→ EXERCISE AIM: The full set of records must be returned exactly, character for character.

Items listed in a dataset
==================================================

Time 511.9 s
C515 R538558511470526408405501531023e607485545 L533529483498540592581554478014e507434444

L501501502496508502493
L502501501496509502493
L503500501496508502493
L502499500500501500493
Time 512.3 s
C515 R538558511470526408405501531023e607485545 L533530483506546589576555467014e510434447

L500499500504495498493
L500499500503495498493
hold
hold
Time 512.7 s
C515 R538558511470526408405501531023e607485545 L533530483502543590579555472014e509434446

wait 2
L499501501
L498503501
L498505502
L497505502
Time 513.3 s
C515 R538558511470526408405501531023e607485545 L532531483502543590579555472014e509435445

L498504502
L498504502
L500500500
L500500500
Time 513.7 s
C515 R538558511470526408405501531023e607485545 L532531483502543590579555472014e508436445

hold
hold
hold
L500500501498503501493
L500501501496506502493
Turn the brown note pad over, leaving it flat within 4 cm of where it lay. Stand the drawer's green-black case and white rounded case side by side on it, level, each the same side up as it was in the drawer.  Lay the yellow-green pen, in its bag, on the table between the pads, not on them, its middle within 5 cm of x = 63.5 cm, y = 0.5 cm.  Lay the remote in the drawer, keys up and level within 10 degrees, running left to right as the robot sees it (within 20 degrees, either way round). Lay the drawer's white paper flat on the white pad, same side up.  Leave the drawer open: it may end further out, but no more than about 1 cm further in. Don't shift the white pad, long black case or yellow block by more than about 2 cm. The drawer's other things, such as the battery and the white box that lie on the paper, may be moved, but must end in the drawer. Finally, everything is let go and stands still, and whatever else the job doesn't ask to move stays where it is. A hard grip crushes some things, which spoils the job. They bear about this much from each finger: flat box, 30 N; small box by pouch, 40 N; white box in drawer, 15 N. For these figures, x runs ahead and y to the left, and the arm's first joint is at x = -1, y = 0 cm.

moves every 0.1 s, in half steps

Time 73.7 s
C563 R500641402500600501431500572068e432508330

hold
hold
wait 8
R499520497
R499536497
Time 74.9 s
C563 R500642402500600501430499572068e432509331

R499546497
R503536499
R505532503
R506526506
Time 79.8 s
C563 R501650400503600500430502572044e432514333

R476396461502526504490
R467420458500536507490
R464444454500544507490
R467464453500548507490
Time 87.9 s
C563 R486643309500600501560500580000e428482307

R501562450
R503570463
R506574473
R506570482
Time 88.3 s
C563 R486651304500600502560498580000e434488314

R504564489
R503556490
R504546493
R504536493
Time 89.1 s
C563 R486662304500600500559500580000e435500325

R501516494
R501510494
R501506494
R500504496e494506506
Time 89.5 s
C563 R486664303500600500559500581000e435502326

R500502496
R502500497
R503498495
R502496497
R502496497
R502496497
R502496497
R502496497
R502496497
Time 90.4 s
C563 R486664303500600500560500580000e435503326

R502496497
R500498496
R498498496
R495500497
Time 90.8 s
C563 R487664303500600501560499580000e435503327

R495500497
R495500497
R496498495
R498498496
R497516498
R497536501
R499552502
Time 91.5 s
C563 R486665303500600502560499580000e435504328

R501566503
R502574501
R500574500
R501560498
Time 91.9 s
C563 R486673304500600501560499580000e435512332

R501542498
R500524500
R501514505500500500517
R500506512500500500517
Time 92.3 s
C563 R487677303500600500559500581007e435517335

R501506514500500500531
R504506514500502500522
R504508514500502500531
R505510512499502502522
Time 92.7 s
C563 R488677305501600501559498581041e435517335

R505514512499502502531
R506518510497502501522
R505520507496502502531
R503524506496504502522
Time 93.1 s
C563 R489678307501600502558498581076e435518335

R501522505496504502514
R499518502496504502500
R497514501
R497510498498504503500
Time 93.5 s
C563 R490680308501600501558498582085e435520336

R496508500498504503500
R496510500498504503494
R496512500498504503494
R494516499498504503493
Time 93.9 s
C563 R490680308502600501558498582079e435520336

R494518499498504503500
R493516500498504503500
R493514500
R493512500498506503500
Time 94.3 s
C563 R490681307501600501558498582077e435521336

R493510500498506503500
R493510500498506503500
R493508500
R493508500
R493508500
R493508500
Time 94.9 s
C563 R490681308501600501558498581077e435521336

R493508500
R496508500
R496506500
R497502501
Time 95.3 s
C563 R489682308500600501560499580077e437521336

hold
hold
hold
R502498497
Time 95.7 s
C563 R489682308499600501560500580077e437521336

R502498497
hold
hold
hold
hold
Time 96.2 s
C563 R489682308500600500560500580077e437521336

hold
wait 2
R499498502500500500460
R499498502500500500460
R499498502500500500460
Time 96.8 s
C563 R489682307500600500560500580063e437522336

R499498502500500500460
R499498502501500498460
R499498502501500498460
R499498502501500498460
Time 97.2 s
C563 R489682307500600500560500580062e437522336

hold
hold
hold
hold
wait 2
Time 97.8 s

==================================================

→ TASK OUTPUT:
Time 511.9 s
C515 R538558511470526408405501531023e607485545 L533529483498540592581554478014e507434444

L501501502496508502493
L502501501496509502493
L503500501496508502493
L502499500500501500493
Time 512.3 s
C515 R538558511470526408405501531023e607485545 L533530483506546589576555467014e510434447

L500499500504495498493
L500499500503495498493
hold
hold
Time 512.7 s
C515 R538558511470526408405501531023e607485545 L533530483502543590579555472014e509434446

wait 2
L499501501
L498503501
L498505502
L497505502
Time 513.3 s
C515 R538558511470526408405501531023e607485545 L532531483502543590579555472014e509435445

L498504502
L498504502
L500500500
L500500500
Time 513.7 s
C515 R538558511470526408405501531023e607485545 L532531483502543590579555472014e508436445

hold
hold
hold
L500500501498503501493
L500501501496506502493
Turn the brown note pad over, leaving it flat within 4 cm of where it lay. Stand the drawer's green-black case and white rounded case side by side on it, level, each the same side up as it was in the drawer.  Lay the yellow-green pen, in its bag, on the table between the pads, not on them, its middle within 5 cm of x = 63.5 cm, y = 0.5 cm.  Lay the remote in the drawer, keys up and level within 10 degrees, running left to right as the robot sees it (within 20 degrees, either way round). Lay the drawer's white paper flat on the white pad, same side up.  Leave the drawer open: it may end further out, but no more than about 1 cm further in. Don't shift the white pad, long black case or yellow block by more than about 2 cm. The drawer's other things, such as the battery and the white box that lie on the paper, may be moved, but must end in the drawer. Finally, everything is let go and stands still, and whatever else the job doesn't ask to move stays where it is. A hard grip crushes some things, which spoils the job. They bear about this much from each finger: flat box, 30 N; small box by pouch, 40 N; white box in drawer, 15 N. For these figures, x runs ahead and y to the left, and the arm's first joint is at x = -1, y = 0 cm.

moves every 0.1 s, in half steps

Time 73.7 s
C563 R500641402500600501431500572068e432508330

hold
hold
wait 8
R499520497
R499536497
Time 74.9 s
C563 R500642402500600501430499572068e432509331

R499546497
R503536499
R505532503
R506526506
Time 79.8 s
C563 R501650400503600500430502572044e432514333

R476396461502526504490
R467420458500536507490
R464444454500544507490
R467464453500548507490
Time 87.9 s
C563 R486643309500600501560500580000e428482307

R501562450
R503570463
R506574473
R506570482
Time 88.3 s
C563 R486651304500600502560498580000e434488314

R504564489
R503556490
R504546493
R504536493
Time 89.1 s
C563 R486662304500600500559500580000e435500325

R501516494
R501510494
R501506494
R500504496e494506506
Time 89.5 s
C563 R486664303500600500559500581000e435502326

R500502496
R502500497
R503498495
R502496497
R502496497
R502496497
R502496497
R502496497
R502496497
Time 90.4 s
C563 R486664303500600500560500580000e435503326

R502496497
R500498496
R498498496
R495500497
Time 90.8 s
C563 R487664303500600501560499580000e435503327

R495500497
R495500497
R496498495
R498498496
R497516498
R497536501
R499552502
Time 91.5 s
C563 R486665303500600502560499580000e435504328

R501566503
R502574501
R500574500
R501560498
Time 91.9 s
C563 R486673304500600501560499580000e435512332

R501542498
R500524500
R501514505500500500517
R500506512500500500517
Time 92.3 s
C563 R487677303500600500559500581007e435517335

R501506514500500500531
R504506514500502500522
R504508514500502500531
R505510512499502502522
Time 92.7 s
C563 R488677305501600501559498581041e435517335

R505514512499502502531
R506518510497502501522
R505520507496502502531
R503524506496504502522
Time 93.1 s
C563 R489678307501600502558498581076e435518335

R501522505496504502514
R499518502496504502500
R497514501
R497510498498504503500
Time 93.5 s
C563 R490680308501600501558498582085e435520336

R496508500498504503500
R496510500498504503494
R496512500498504503494
R494516499498504503493
Time 93.9 s
C563 R490680308502600501558498582079e435520336

R494518499498504503500
R493516500498504503500
R493514500
R493512500498506503500
Time 94.3 s
C563 R490681307501600501558498582077e435521336

R493510500498506503500
R493510500498506503500
R493508500
R493508500
R493508500
R493508500
Time 94.9 s
C563 R490681308501600501558498581077e435521336

R493508500
R496508500
R496506500
R497502501
Time 95.3 s
C563 R489682308500600501560499580077e437521336

hold
hold
hold
R502498497
Time 95.7 s
C563 R489682308499600501560500580077e437521336

R502498497
hold
hold
hold
hold
Time 96.2 s
C563 R489682308500600500560500580077e437521336

hold
wait 2
R499498502500500500460
R499498502500500500460
R499498502500500500460
Time 96.8 s
C563 R489682307500600500560500580063e437522336

R499498502500500500460
R499498502501500498460
R499498502501500498460
R499498502501500498460
Time 97.2 s
C563 R489682307500600500560500580062e437522336

hold
hold
hold
hold
wait 2
Time 97.8 s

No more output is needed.